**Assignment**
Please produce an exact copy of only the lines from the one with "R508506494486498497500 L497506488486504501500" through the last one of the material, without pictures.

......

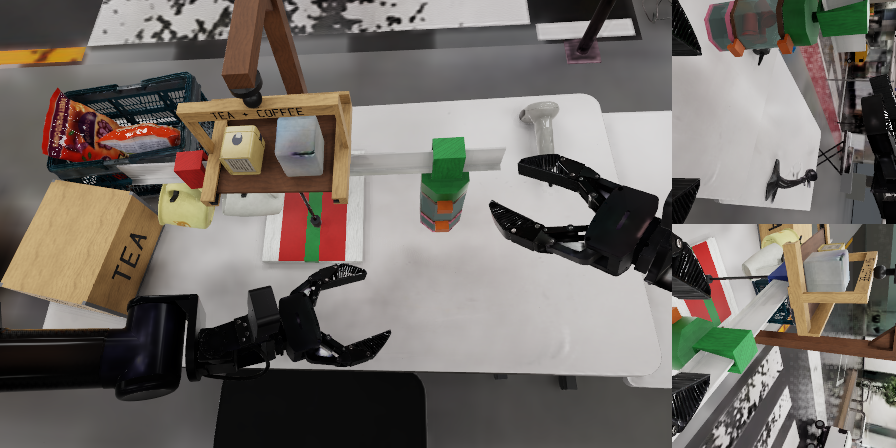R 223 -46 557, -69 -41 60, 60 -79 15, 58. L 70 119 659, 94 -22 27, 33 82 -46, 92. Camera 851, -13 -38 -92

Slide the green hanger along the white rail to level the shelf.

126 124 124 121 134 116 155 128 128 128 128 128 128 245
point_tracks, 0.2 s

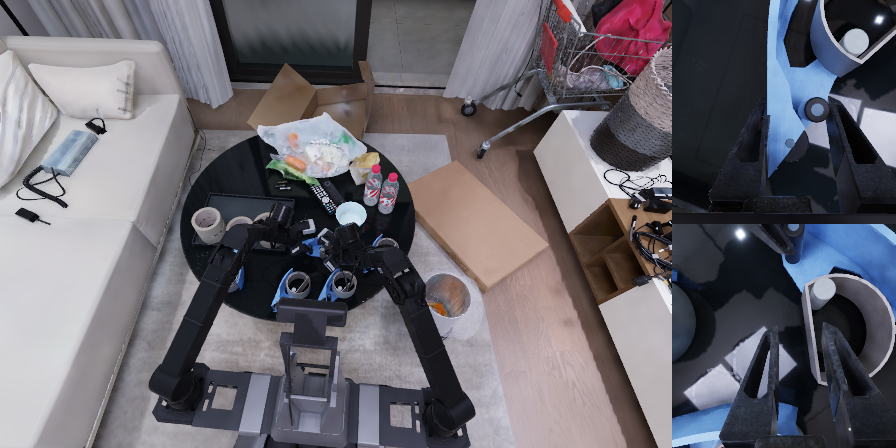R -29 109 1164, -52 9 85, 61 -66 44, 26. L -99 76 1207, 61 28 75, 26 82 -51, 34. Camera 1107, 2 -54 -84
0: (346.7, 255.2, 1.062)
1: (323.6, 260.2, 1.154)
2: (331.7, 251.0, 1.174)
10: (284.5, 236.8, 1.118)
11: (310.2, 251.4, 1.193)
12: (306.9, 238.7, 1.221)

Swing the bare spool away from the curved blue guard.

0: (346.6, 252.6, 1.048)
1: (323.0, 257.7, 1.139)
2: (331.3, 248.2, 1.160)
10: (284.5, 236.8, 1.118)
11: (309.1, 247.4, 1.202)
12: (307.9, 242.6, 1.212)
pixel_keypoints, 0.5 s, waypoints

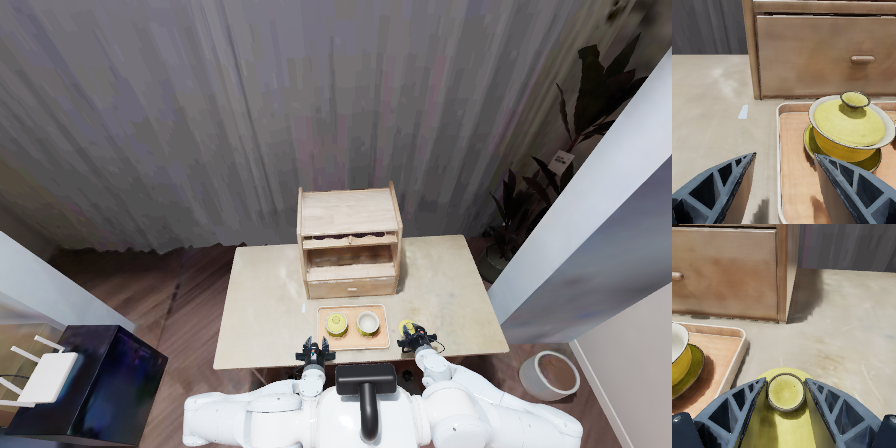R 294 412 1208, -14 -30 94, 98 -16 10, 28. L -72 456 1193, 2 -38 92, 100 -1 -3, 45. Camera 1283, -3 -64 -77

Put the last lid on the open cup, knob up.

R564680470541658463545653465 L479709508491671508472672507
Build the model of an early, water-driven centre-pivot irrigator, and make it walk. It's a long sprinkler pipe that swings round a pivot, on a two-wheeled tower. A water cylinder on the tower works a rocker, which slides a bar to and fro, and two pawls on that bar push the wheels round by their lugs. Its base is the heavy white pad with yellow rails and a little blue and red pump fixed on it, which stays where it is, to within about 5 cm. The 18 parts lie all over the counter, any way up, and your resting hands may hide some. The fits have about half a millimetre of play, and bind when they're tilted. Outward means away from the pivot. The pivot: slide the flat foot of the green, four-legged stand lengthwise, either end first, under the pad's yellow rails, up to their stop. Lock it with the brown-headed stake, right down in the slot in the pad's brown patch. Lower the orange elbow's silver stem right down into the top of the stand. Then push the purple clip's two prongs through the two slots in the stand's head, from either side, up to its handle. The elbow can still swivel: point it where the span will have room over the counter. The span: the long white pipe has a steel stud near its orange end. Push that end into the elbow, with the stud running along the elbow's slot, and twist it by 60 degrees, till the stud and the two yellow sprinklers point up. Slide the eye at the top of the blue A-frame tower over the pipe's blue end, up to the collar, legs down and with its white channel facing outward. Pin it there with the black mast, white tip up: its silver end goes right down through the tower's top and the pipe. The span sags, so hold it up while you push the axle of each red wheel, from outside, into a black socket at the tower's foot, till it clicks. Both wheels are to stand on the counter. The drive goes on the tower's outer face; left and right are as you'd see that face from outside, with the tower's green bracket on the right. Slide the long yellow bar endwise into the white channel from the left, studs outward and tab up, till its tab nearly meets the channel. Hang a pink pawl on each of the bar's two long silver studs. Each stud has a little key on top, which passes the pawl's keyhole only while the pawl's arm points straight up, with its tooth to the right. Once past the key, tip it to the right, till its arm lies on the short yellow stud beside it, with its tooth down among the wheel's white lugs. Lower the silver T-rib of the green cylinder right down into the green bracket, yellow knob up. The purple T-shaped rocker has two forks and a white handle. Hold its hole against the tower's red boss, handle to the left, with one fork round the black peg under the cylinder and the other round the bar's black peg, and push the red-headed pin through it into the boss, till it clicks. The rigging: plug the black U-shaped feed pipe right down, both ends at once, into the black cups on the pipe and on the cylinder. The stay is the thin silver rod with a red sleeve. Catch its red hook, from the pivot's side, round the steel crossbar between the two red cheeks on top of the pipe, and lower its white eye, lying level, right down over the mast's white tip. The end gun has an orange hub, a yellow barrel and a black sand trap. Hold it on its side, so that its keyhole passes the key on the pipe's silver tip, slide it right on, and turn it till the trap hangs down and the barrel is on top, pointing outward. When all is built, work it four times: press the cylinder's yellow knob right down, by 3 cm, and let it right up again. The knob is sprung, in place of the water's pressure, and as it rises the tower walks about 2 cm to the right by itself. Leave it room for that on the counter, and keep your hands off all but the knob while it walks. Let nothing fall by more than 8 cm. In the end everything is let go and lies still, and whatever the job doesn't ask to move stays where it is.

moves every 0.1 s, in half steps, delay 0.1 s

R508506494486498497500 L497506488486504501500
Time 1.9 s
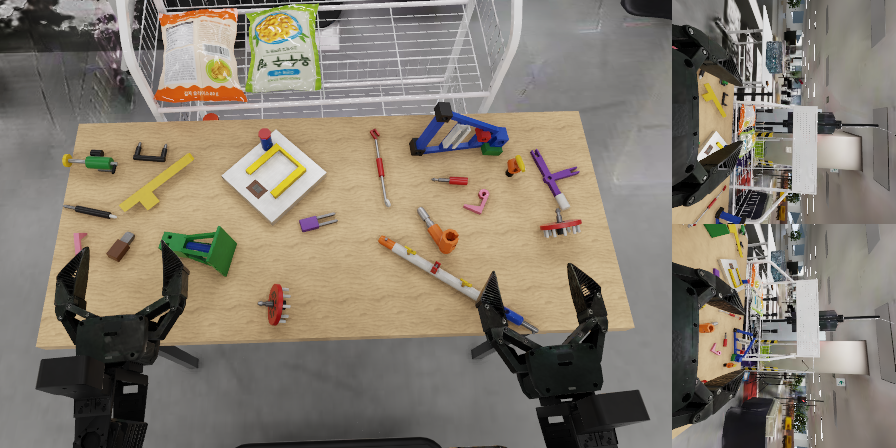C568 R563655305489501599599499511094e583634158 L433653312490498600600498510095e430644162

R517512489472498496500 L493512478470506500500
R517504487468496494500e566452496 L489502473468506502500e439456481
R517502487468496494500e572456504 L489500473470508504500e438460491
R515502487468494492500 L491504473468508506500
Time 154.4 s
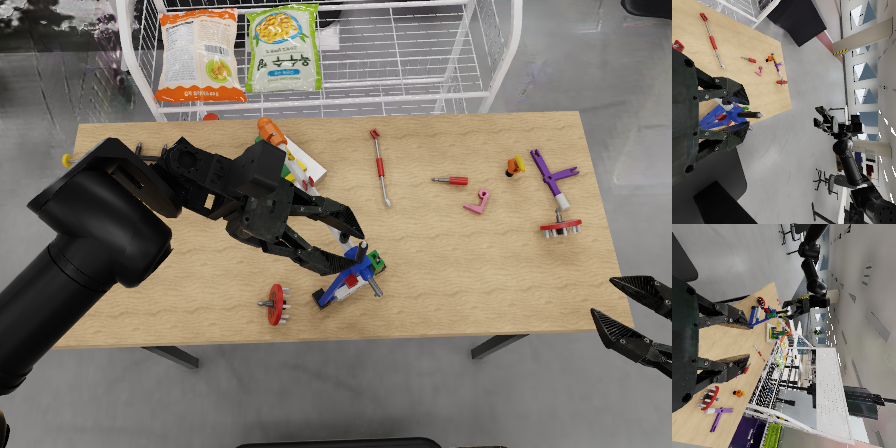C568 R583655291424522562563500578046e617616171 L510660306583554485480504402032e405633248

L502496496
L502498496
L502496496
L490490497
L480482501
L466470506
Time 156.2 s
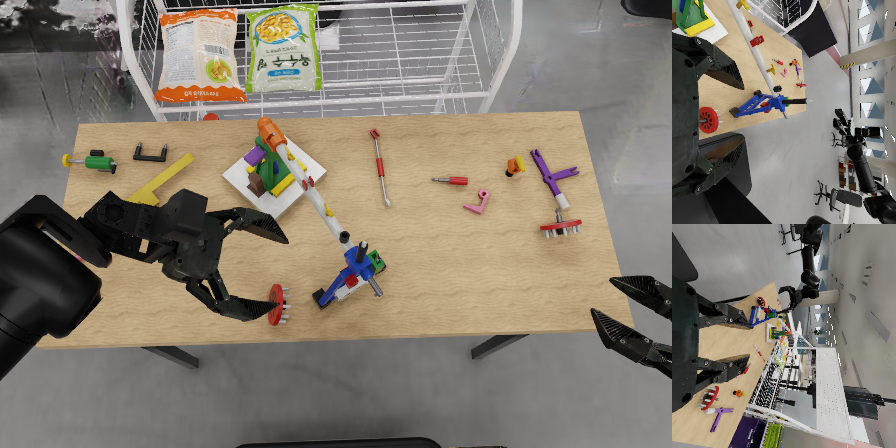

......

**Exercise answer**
R508506494486498497500 L497506488486504501500
Time 1.9 s
C568 R563655305489501599599499511094e583634158 L433653312490498600600498510095e430644162

R517512489472498496500 L493512478470506500500
R517504487468496494500e566452496 L489502473468506502500e439456481
R517502487468496494500e572456504 L489500473470508504500e438460491
R515502487468494492500 L491504473468508506500
Time 154.4 s
C568 R583655291424522562563500578046e617616171 L510660306583554485480504402032e405633248

L502496496
L502498496
L502496496
L490490497
L480482501
L466470506
Time 156.2 s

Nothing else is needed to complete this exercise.